20 Projekte wurden durch das Projekt in den letzten vier Jahren gefördert, unter anderem Projekte zur Kultur: „Youth and Peace-Building Workshop in der entlegenen Region der Nafusa-Berge“, „Libyan Old Cities Cultural Heritage, Community Development and Conservation“, „Trace by Scene“ und „Kashkoul“ und Projekte, die sich mit Kunst befassen: „Tilwan – the flame of art must spark again“, „Vandals“, „Art Space“, „Shalaleet“, „Bring to Light“ und „Taba’od“, und Musik-Projekte: „Rhythm I und II“ und „The revival of Libyan Music“, neben Projekten zur Fotografie: „Si Isnayen – From the Heritage (Bergregion Nafusa)“ und „AinZara (Vertical Cinema for the Youth“, sowie weitere Projekte zu verschiedenen Themen: „Green Talk (Tripolis): eine umweltbewusste und nachhaltige Veranstaltung in Libyen“, und „Encaustic Tiles Workshop Setup (Tripolis): Wiederbelebung der Herstellung traditioneller Fliesen“, „Aktay nneɣ aktay nnev (Our memories)“, „From North to South – Clothes of Libya“ und „The forgotten Jews of Nefusa Mountain“.

Bei der Förderung der Projekte wurde einerseits auf die Angemessenheit und Umsetzbarkeit der vorgestellten Themen geachtet, andererseits auf die Vielfalt in Bezug auf die Regionen, in denen die Projekte umgesetzt werden sollen, sowie auf die Ausgewogenheit der Geschlechter bei den Geförderten.
 
Das Projekt Kulturakademie Libyen konnte die meisten der gewünschten Ziele erreichen, viele Kulturmanager*innen erlangten durch "learning by doing" Wissen über Kulturmanagement. Auch die gemeinsame Teilnahme an verschiedenen Vertiefungsseminaren und der Austausch untereinander trugen dazu bei, die Fähigkeiten der Teilnehmenden zu verfeinern und ihre Kenntnisse zu entwickeln.

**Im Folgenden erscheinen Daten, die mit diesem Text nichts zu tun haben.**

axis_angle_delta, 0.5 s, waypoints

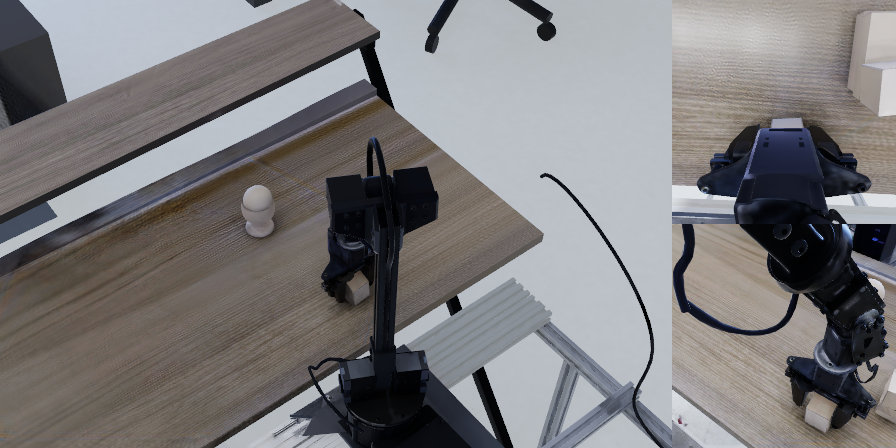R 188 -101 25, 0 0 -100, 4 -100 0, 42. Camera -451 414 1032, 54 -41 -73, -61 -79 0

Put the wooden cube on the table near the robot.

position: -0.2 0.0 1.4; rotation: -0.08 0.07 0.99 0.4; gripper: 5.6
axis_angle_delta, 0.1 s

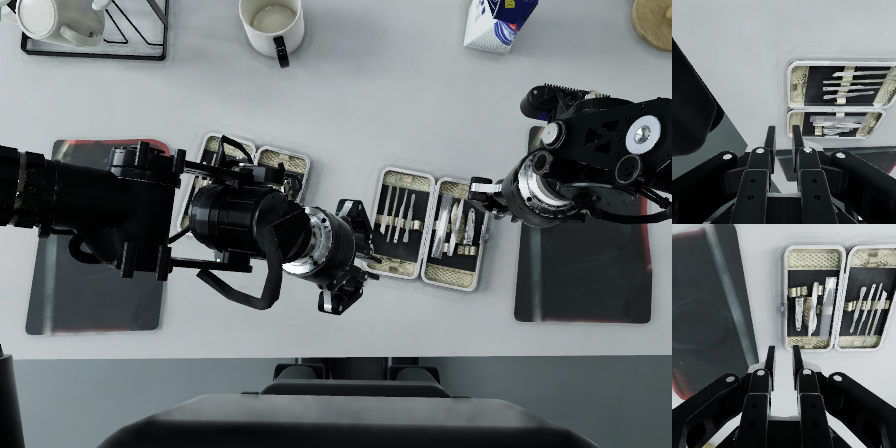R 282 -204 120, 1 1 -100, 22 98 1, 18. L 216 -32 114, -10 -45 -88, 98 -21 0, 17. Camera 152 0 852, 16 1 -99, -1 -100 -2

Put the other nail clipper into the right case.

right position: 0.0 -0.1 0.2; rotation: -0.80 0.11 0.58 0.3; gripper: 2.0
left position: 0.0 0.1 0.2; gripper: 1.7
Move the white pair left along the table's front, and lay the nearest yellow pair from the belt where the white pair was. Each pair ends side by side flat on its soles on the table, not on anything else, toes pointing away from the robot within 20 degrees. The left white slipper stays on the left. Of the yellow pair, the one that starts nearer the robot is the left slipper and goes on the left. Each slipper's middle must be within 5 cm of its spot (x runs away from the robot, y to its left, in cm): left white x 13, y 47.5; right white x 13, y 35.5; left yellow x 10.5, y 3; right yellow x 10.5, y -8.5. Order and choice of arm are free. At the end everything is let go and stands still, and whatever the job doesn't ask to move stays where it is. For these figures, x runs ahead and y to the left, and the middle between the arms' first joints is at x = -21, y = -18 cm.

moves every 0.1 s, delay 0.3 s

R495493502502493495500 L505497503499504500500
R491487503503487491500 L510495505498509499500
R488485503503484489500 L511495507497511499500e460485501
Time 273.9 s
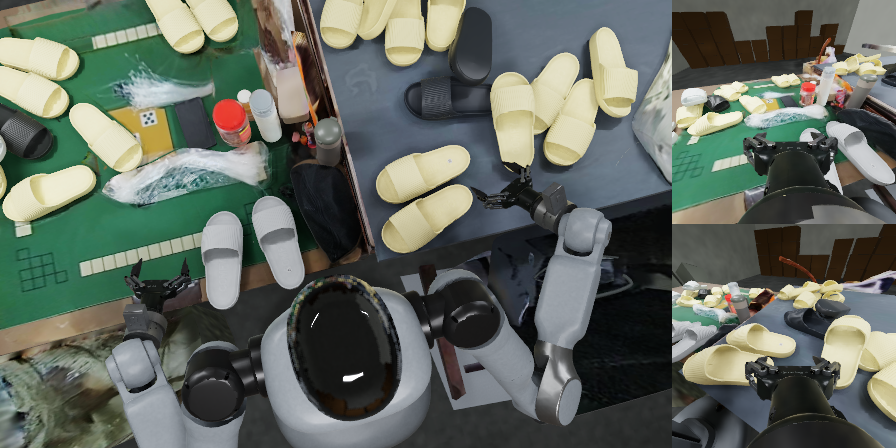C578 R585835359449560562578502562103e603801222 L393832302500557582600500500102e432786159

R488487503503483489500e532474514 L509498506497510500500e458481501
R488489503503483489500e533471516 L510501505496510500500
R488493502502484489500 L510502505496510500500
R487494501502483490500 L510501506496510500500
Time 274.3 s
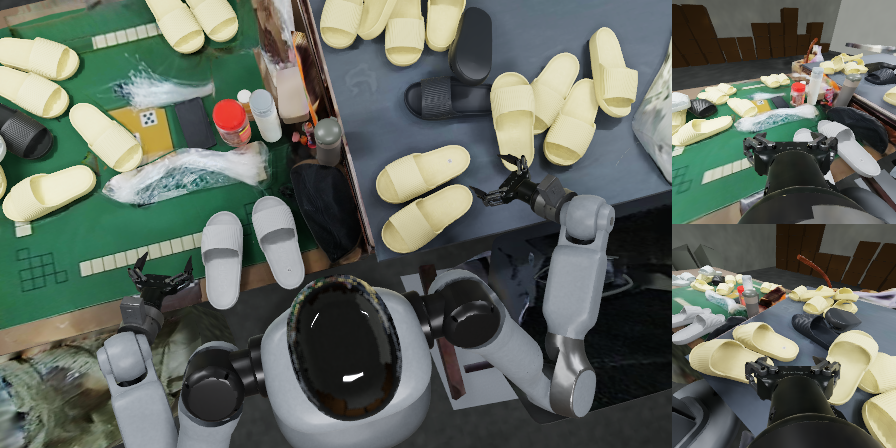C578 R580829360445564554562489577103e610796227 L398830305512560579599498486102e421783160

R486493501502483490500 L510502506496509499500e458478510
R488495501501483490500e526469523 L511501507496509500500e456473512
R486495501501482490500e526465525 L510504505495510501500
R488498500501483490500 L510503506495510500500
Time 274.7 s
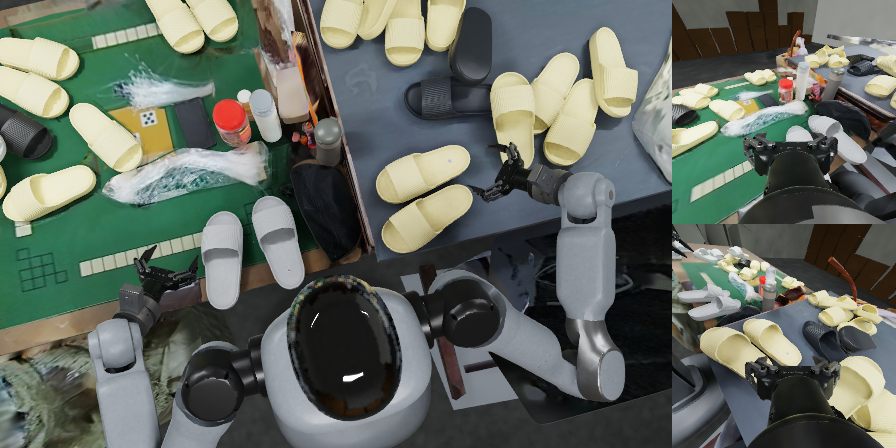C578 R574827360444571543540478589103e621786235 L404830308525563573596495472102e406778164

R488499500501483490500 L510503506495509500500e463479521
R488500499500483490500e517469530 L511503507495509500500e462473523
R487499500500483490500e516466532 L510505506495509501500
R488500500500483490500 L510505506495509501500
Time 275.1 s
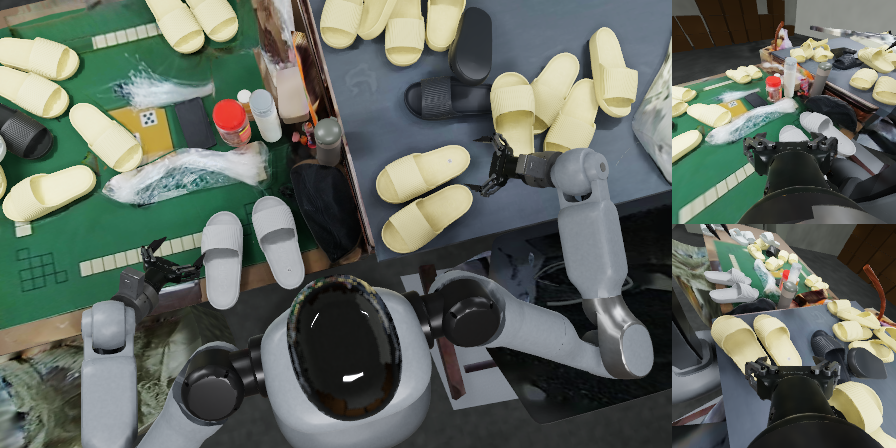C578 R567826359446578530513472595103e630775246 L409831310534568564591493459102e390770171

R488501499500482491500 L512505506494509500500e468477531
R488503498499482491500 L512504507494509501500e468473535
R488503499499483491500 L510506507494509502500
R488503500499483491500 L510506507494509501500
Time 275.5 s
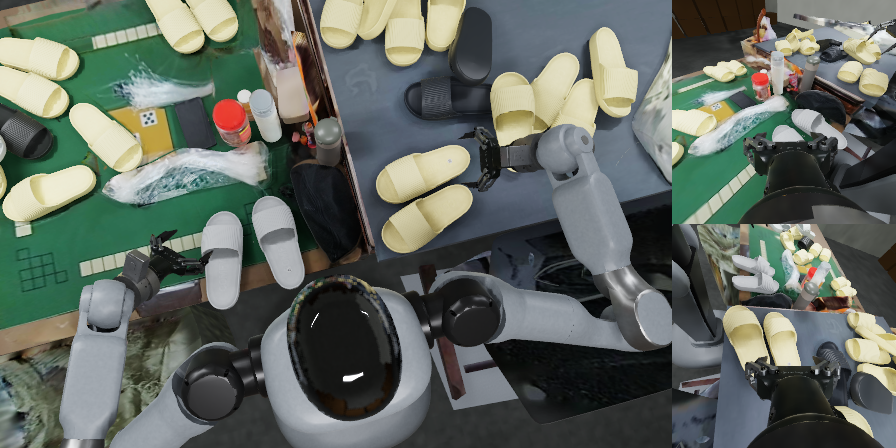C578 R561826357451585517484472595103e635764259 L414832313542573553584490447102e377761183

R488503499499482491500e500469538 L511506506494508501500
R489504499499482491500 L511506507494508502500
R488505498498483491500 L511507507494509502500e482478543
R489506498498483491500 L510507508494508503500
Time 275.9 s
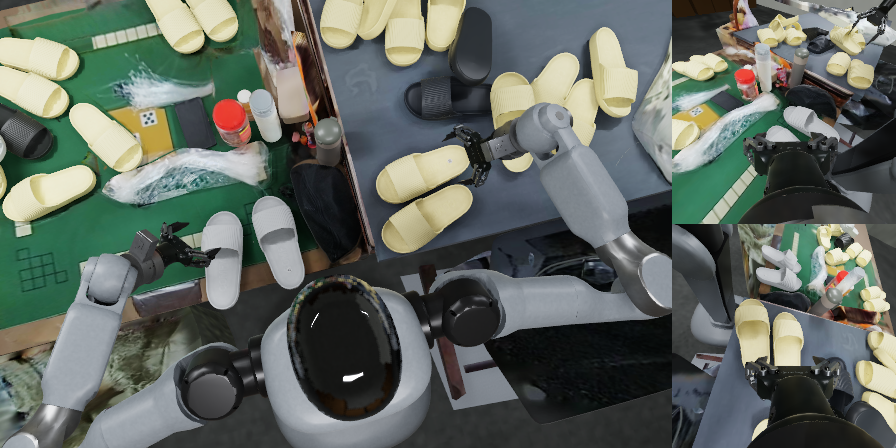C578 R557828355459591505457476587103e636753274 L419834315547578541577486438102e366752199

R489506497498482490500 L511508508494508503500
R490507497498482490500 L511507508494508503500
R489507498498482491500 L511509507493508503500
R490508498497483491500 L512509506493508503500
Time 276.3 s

Die Beteiligung von Kulturschaffenden aus den Nachbarländern spielte ebenfalls eine wichtige Rolle beim Erfahrungsaustausch und bei der Erweiterung des Blickwinkels aller Beteiligten. „Durch das Programm habe ich wichtige Denkanstöße bekommen und neue Vorgehensweisen kennengelernt, um unsere Ideen besser umzusetzen.“, so fasst die Architektin Aya Assalhi ihre Erfahrung bei der Kulturakademie Libyen zusammen.